Judy Radul – Words No Pictures Pictures No Words, MAY 11–JUNE 16, 2018

Judy Radul
Words No Pictures Pictures No Words
May 11–June 16, 2018

Catriona Jeffries

Just a couple of inches below your brain is a tongue in cheek. Words No Pictures Pictures No Words features new works from Judy Radul’s extensive experimental practice that merges form, media, cognition, language, humour and emotion. The exhibition is a staging ground for a set of interconnecting experiments as artworks—active, dynamic and surprising complexities of visual phenomena. Together they make a multifaceted looping chain of operations.

Following her related solo exhibition at Witte de With concerning doors, windows, pages and video as cultural techniques, here again cameras, screens, doors, glass, books and magazines are considered equal media; their forms and materialities connect to consciousness and structure our reality. Think forms, not semiotics.

The works themselves include a room-dividing screen made of translucent smoked glass. Its lively surface at once reflects itself, the viewer, the gallery, and the assortment of ceramic birds seen through the glass which act as placeholders of visual focus. Also included is a reading pavilion staging the connected but separate reading of two copies of Michael Snow’s 1975 intermedial artist book Cover to Cover, itself a physical negotiation of the page and the cinema. The installation Man’s Hands (Words No Pictures Pictures No Words) comprises two automated page-turning machines, two artist magazines, two video cameras, two kinetic sculptures, and a small cinema enclosed by a theatre curtain, together making a compositional circuit of vision, robotics, mechanics, images, words and materials. Along with the custom camera-motion control and live-video presentation system that Radul has developed over the past nine years, the page-turning machines are an evolving form in her work.

Turning a page is an increasingly obsolete gesture, its recto/verso encounter replaced by the “swipe.” The page-turning machine turns something that is very easily, even thoughtlessly done by most of us, into a complex mechanical task, here, turning the pages of Radul’s artist magazines. This custom-designed automation—a blend of DIY and sophisticated programming and fabrication—creates a kind of “bad actor”: a machine that makes each step of a thoughtless task into a calculated and segmented operation.

The turned pages are being “read” by video cameras, their occasionally eccentric framing, motion and rhythm choreographed by the artist. The magazine titled Words No Pictures comprises words about hands, hand transplants, perception, experience and brain plasticity. It includes newspaper narratives concerning the first single, and one of the first double, hand transplant recipients as well as quotes and a few lines freely adapted from Maurice Merleau-Ponty’s last work, The Visible and The Invisible, 1968. Mearleau-Ponty was continuously describing the things at hand—including his left hand touching his right hand touching something—while trying to articulate a deep interconnectedness, beyond the object subject divide.
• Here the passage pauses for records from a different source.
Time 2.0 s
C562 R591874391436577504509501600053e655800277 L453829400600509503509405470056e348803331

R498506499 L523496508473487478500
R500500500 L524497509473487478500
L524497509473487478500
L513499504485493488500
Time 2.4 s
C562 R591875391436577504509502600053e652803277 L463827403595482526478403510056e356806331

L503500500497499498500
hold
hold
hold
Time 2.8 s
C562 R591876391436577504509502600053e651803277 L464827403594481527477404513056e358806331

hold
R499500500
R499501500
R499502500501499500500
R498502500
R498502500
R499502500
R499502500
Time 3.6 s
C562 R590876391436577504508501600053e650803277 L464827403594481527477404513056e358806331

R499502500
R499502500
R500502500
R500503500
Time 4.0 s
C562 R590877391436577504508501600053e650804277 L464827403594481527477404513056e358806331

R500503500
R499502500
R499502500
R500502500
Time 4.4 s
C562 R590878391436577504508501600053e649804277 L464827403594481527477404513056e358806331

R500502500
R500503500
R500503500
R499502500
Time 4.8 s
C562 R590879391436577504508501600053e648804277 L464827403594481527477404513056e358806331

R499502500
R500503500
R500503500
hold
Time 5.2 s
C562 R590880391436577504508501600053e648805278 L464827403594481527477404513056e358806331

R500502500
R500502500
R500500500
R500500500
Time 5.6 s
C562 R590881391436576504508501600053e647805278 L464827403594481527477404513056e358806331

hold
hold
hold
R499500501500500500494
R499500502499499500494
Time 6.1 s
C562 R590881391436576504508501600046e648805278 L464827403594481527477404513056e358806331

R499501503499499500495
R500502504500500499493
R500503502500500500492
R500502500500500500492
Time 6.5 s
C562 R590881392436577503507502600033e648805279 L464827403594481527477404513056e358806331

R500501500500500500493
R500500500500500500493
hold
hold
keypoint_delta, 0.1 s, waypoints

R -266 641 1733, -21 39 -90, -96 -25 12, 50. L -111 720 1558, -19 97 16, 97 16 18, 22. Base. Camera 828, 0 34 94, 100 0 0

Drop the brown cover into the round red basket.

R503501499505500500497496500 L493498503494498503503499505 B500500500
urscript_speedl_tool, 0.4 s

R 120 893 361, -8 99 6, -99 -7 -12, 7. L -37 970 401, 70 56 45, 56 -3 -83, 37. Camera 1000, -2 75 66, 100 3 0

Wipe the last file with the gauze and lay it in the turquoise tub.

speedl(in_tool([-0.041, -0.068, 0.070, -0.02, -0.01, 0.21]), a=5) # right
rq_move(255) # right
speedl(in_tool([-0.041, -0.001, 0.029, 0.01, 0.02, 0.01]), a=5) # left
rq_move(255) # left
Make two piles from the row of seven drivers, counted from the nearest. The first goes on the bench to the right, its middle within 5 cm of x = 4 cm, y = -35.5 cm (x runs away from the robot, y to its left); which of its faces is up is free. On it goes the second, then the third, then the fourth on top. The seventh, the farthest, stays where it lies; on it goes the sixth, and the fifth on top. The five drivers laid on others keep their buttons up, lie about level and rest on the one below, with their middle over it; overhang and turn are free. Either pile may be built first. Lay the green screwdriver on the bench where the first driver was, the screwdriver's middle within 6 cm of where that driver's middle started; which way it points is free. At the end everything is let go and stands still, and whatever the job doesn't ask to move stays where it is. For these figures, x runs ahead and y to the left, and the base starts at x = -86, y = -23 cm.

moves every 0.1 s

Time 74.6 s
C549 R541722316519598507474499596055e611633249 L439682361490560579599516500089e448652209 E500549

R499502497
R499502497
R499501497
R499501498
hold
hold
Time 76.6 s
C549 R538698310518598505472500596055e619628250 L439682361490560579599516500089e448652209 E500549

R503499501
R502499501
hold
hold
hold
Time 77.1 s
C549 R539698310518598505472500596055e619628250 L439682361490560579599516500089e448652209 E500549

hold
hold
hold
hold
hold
Also sampled is Brian Massumi’s 2011 publication, Semblance and Event, for his description of the rolling, turning and returning of the waves and troughs of experience.

Pictures No Words is a picture-only magazine which plays with analogues for brain imagery. The tiny images which punctuate the picture sequence are taken from an archive of images based on the International Affective Picture System, a database of standardized pictures ranging from the banal to the erotic to the disgusting, designed for studying emotion and attention, widely used in psychological and cognitive research. This Open Affective Standardized Image Set (OASIS), an open-access online stimulus set containing 900 colour images depicting a broad spectrum of themes, including humans, animals, objects, and scenes, along with normative ratings on two affective dimensions-valence (i.e., the degree of positive or negative affective response that the image evokes) and arousal (i.e., the intensity of the affective response that the image evokes).

The kinetic sculptures shake fabric strips printed with the same images used for cognitive and affective testing, as well as descriptions of the images. These short, strangely evocative attempts at denotation are excerpted for research papers, where, out of necessity to compile data and prepare reports into which dozens of pictures cannot be placed, the images must be described in writing. In these translations from image to text, the descriptions also unwittingly reveal gender, race, and cultural biases.

In Words No Pictures Pictures No Words, Radul continues her ongoing experiments in the tragicomedy of categorical thinking and description, evoking, but purposely never reaching the goal of representation. Any suggested dichotomy between words and pictures is questioned, and recto/verso is reversed, expanded, repeated and refracted in multiple circuits.